This section of the Service Manager configuration enables and configures the health check that the load balancer can perform on the active servers that have been added to the service. Should any servers in the service fail the health check the load balancer will no longer send them incoming connections. However, the load balancer will continue to perform health checks on the problem server as long as it is health checks are enabled and the load balancer will resume sending it connections when it passes a health check.
The following is an image of the Health Check configuration section of the Service Manager with the fields labelled and explained.
The Update button will save the configuration. It will not push the new configuration live to the load balancer. In order to push all new saved configuration (that is any new configuration for any aspect of the service) the Update Now button must be pushed from the first page of the Service Manager section.
The load balancer has the capability to perform one of two available checks on the members of the servers in the service by connecting to them and assessing the outcome in two different way. The two available connection types are connect and negotiate.
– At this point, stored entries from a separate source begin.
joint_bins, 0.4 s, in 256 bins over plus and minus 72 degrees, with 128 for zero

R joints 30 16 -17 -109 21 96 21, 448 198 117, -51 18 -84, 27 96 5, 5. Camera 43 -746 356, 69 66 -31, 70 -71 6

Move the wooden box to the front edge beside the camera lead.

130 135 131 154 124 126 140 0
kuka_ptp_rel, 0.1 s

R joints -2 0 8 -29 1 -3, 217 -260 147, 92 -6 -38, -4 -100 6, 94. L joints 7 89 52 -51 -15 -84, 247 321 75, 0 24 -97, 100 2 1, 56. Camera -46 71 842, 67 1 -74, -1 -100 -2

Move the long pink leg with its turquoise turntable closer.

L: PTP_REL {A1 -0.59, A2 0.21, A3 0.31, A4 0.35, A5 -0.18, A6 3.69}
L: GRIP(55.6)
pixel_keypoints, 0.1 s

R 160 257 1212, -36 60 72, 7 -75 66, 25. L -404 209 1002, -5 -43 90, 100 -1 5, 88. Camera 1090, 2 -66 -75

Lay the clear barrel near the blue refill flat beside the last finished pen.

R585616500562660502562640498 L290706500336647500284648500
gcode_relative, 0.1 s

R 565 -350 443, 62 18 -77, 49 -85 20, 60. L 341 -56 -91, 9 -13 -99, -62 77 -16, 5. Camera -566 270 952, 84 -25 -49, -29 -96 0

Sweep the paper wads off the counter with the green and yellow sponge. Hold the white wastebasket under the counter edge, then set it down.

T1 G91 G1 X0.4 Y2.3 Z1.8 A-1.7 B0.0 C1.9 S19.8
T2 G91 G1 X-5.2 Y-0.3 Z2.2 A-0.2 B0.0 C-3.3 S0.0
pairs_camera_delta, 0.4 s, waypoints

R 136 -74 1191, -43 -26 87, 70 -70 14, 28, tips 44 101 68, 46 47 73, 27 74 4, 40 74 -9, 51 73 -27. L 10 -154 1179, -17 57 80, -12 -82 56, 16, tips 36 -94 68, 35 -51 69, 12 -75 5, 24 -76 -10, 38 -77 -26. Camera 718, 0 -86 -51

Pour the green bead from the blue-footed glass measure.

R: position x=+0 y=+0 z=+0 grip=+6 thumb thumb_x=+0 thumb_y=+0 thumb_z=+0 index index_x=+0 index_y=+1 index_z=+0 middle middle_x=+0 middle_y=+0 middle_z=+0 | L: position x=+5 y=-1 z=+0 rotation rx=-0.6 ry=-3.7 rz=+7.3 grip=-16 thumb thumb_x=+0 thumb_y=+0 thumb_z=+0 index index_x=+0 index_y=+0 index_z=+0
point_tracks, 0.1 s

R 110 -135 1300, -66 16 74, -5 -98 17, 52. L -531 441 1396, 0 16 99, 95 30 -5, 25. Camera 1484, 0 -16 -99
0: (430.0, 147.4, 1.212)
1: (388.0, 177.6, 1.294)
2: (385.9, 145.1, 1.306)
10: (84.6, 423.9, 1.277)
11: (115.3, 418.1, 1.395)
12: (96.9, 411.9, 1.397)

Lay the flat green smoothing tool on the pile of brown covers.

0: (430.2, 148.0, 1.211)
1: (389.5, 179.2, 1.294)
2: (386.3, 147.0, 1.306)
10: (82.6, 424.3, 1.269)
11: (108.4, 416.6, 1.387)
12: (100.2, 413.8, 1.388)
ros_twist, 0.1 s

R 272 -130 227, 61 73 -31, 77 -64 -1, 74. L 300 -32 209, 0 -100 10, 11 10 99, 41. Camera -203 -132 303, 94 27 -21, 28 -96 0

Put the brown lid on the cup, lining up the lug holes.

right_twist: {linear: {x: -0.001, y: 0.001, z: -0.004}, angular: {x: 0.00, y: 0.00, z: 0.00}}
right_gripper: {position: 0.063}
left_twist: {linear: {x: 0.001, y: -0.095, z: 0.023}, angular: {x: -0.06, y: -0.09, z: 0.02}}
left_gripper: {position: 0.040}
This is the simpler of the two tests. The server will simple initiate a connection on the configured port and classify the server as online and working if there is a correct response from the server before the expiry of the configured timeout period.
This health check is the same as running something like the following by hand to against a webserver:
netcat -v www.memset.com 80 www.memset.com [37.128.131.171] 80 (http) open
where a connection is requested on port 80 (line one) and a successful response is obtained (line 2). Once the load balancer receives the correct response the server has passed the health check.
This health check is only available for the HTTP and HTTPS connection types.
The load balancer performs this health check by requesting a file from the server and checking if that file contains a specific piece of text.
The file and the text are the parameters that are configured in the Request and Check string fields, with the Request being the name of the file and Check String being the text to search for.
A typical example of a file and a string are the home page, typically index.html, and a word that appears on the home page, in the example below this is "Welcome". The fields for this example configuration would look like the following:
A second common configuration for this health check is where a non-public facing (i.e. not viewable by the public) file is specified. This file is created by the server periodically after preforming an internal check and writing either "online" or "offline" to the file. The load balancer will then check for that word and only classify the server as active if the file contains that word.
Configuring the load balancer requires some moderately time consuming work. For this reason it is not desirable that each configuration change goes live immediately as the proper functioning of the cluster depends on all parts being correctly configured.
It is for this reason that the Update button will only save the new configuration but will not put it live. New configuration will only go live on the load balancer when the Update Now butting is clicked. This button is found on the first page of the Service Manager section but only when there is saved but not yet live configuration.